Something else to note: Although, LGPL isn't inherently incompatible with commercial use or even use in closed source software, one sticking point was that some of the platforms Unity wished to be able to deploy have developer/publisher restrictions that are incompatible with the soft copyleft terms in the LGPL that require that users (or in this case game developers) be allowed to relink against other versions of the covered software (including, for example, newer releases). Perversely, it's because Unity sought and obtained exemptions to the LGPL that both end users and game developers were hamstrung and kept from being able to upgrade Mono themselves! (It wouldn't have helped on, say, locked down platforms like Nintendo's for example, but certainly would have been viable on platforms without the first-party restrictions, like PC gaming or Android.)
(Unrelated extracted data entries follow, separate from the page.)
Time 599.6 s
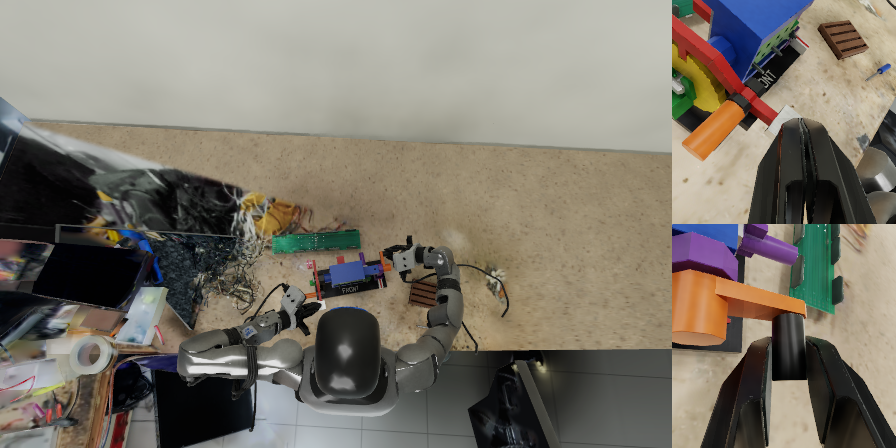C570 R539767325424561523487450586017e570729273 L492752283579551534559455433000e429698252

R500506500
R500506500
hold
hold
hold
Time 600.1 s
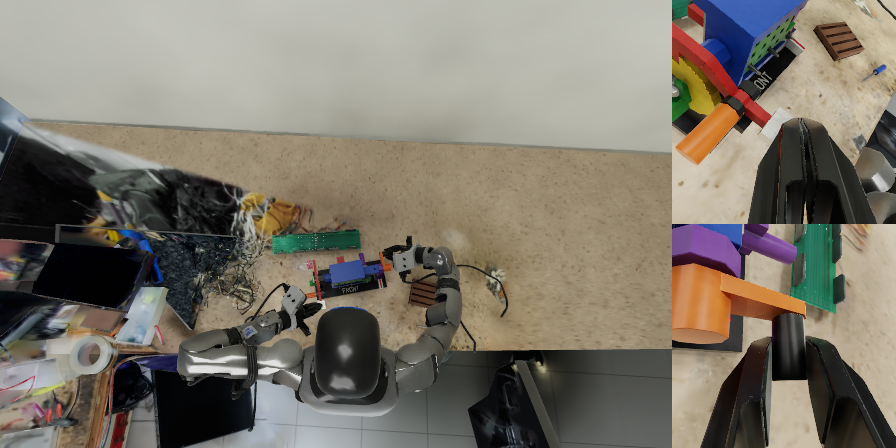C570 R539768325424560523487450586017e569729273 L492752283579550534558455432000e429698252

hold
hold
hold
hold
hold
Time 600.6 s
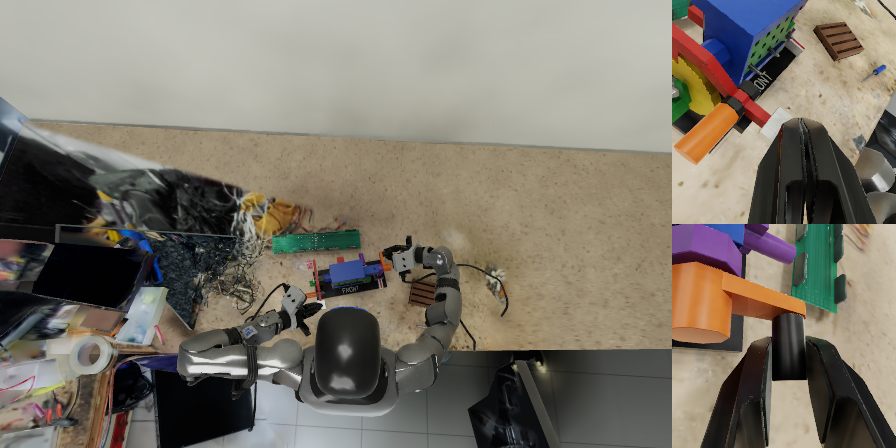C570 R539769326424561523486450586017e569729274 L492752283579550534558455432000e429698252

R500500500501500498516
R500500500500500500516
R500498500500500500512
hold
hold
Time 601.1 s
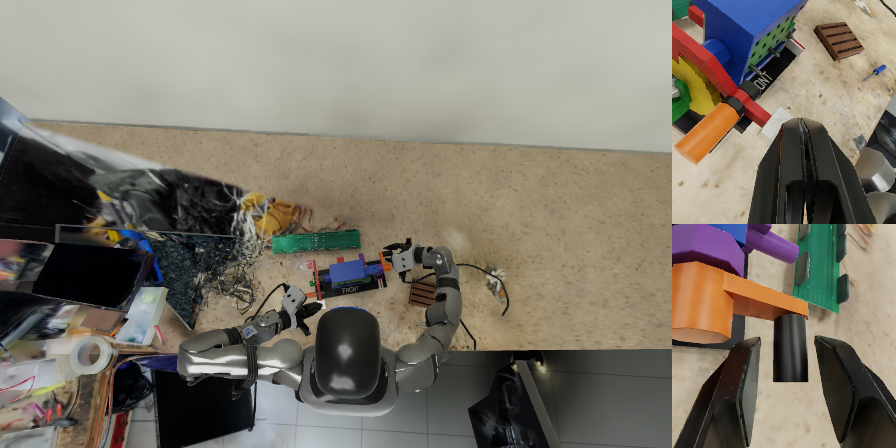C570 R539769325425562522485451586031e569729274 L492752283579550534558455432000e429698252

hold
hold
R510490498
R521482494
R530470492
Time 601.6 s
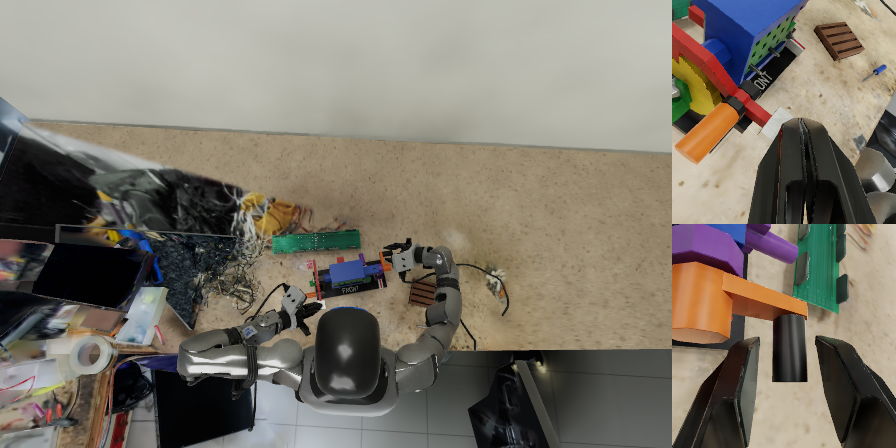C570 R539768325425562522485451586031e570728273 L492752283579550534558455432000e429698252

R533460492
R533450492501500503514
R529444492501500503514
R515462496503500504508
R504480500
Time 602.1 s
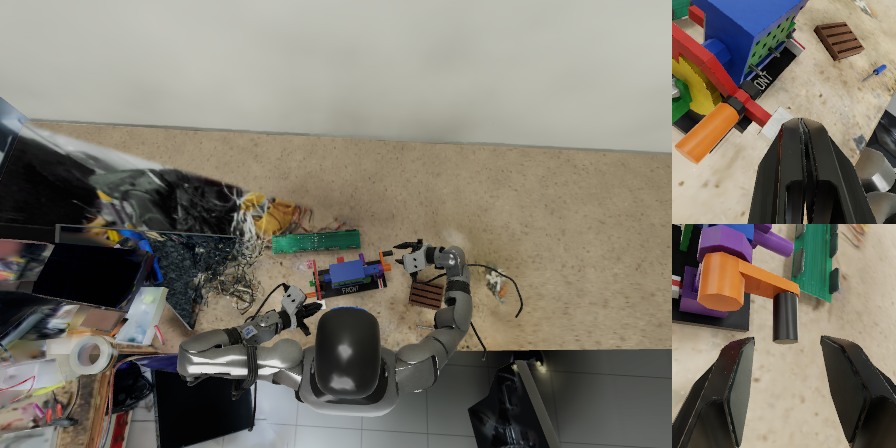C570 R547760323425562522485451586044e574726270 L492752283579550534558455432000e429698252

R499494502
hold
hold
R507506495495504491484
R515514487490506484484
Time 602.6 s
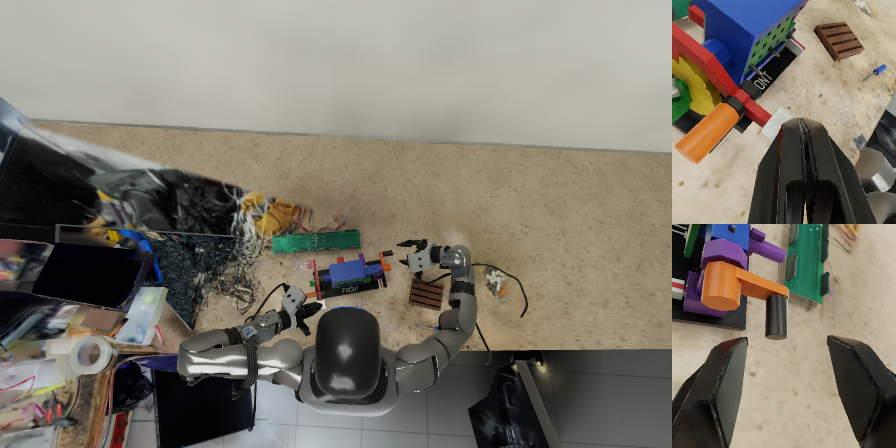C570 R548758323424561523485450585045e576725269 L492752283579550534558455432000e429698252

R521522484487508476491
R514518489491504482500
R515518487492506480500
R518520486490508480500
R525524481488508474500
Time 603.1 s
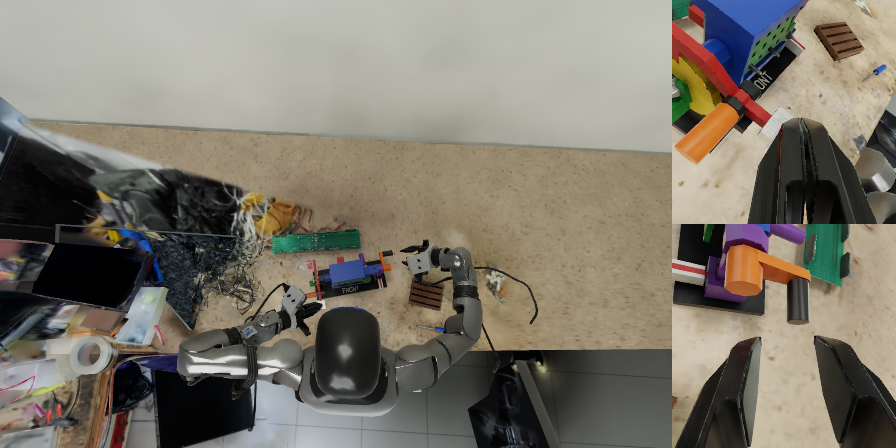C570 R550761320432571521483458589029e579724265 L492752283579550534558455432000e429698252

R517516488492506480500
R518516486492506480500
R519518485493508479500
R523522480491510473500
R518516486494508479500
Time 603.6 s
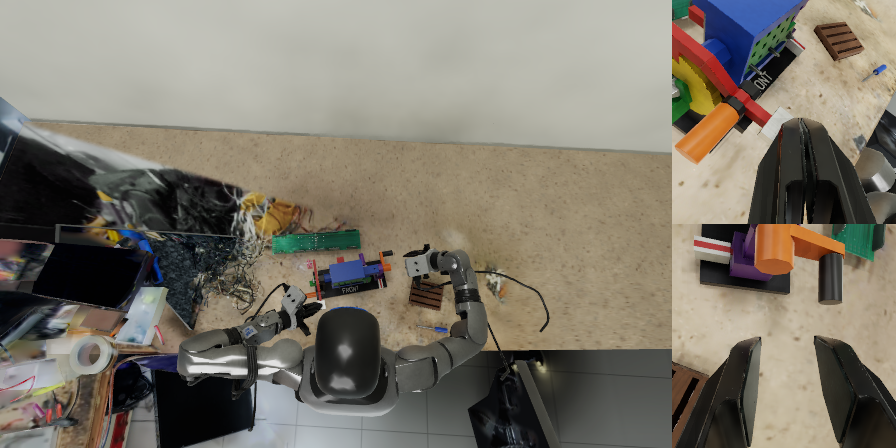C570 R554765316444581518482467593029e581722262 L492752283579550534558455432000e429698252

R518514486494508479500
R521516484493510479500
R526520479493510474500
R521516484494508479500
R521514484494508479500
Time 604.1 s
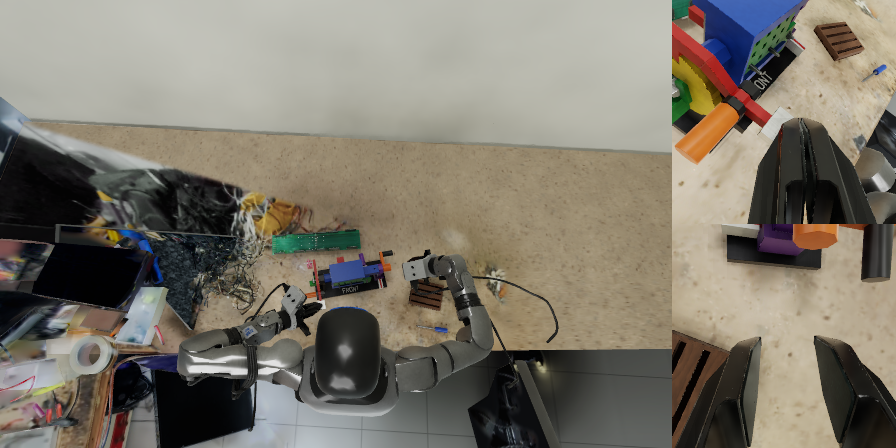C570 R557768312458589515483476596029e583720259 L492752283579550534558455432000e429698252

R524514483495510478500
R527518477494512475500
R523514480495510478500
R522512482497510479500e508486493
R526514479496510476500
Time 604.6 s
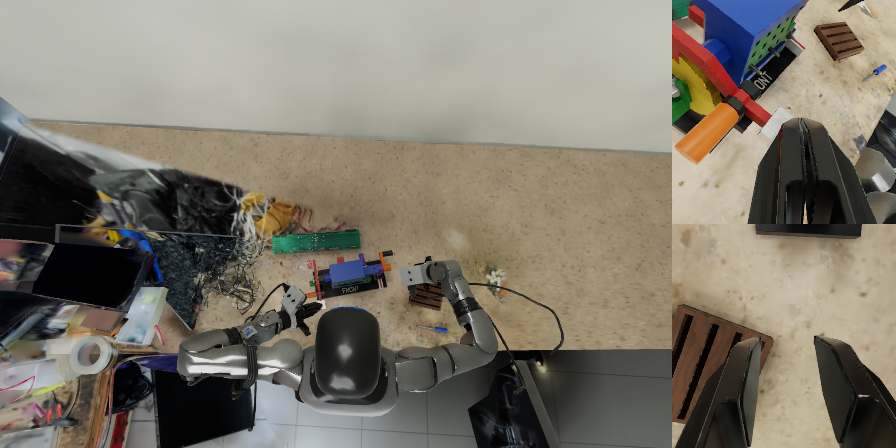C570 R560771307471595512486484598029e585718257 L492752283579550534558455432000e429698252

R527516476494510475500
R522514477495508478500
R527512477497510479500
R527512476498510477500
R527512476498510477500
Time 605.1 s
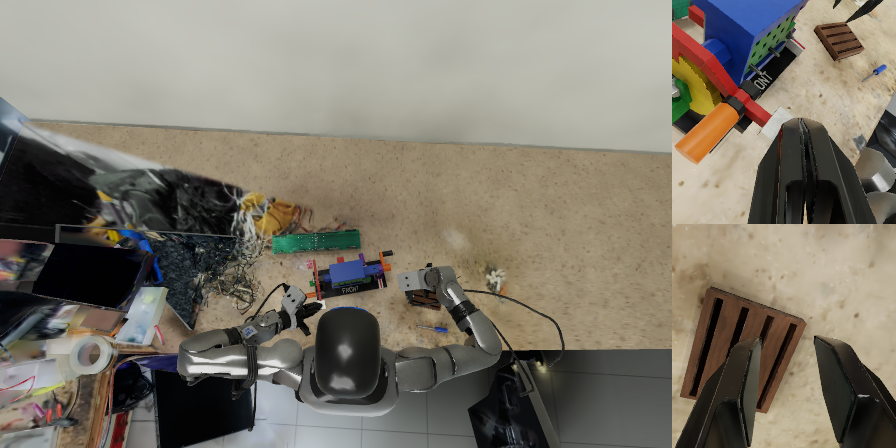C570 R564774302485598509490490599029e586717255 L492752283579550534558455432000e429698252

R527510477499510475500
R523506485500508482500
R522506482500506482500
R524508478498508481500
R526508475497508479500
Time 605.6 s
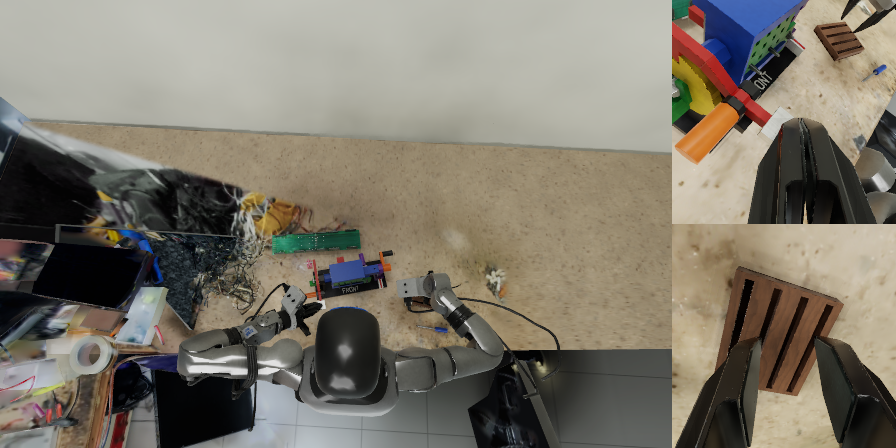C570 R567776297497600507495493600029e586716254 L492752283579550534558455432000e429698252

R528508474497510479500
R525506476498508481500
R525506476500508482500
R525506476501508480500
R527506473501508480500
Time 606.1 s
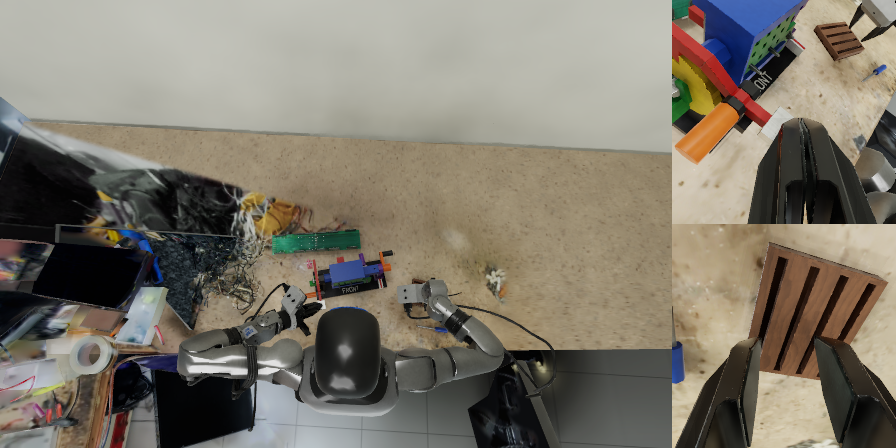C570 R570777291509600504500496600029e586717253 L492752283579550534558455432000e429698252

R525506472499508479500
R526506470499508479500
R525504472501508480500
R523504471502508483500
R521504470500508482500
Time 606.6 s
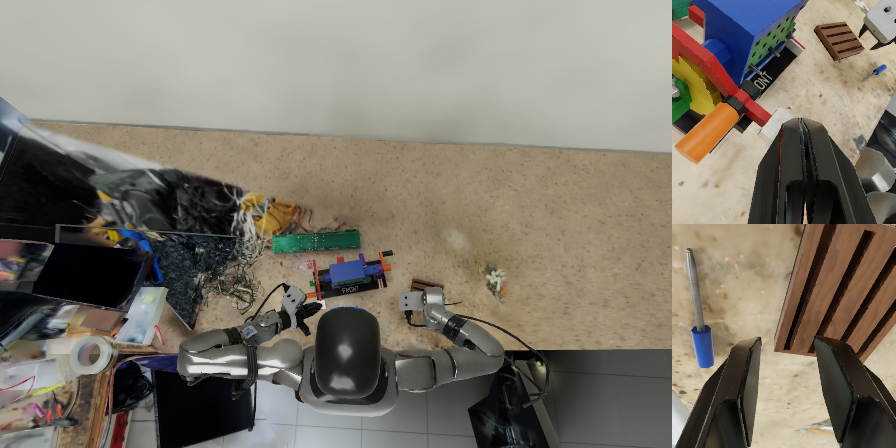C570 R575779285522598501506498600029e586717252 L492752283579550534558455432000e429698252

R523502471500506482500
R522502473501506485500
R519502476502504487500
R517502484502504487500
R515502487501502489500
By now, Unity has gone on to pull a lot of other shenanigans with their own pricing that seems to have sufficiently pissed off the game development community, but it should still not be forgotten when they were willing to pass the blame to an open source project over the development/support that the company felt it was entitled to for a price lower than they were told it would cost, and that they themselves were slow to make progress on even when the price of the exemption literally became $0.
* you can find threads with these sorts of comments from during this period right here on HN, too, but it was everywhere
So much this. According to a 2023 blog article from Unity [0], Unity uses Boehm GC. But Mono itself introduced another, generational GC called SGen [1] more than 10 years ago that became the default at some point. It is just Unity stuck on old mono versions, missing out on all the changes and improvements that went into Mono after their fork, essentially.
[0]: https://unity.com/blog/engine-platform/porting-unity-to-core... [1]: https://www.mono-project.com/docs/advanced/garbage-collector...
1. Uses "I"
2. Look how many times it switches verb tenses here:
"One day I was debugging an issue in map generation and it was time-consuming [...]. To make debugging faster, I’ve written a unit test, hoping to cut down on the turn-around time since Unity takes 15+ seconds just to crunch new DLLs [...]. When I ran the test, it finished in 40 seconds."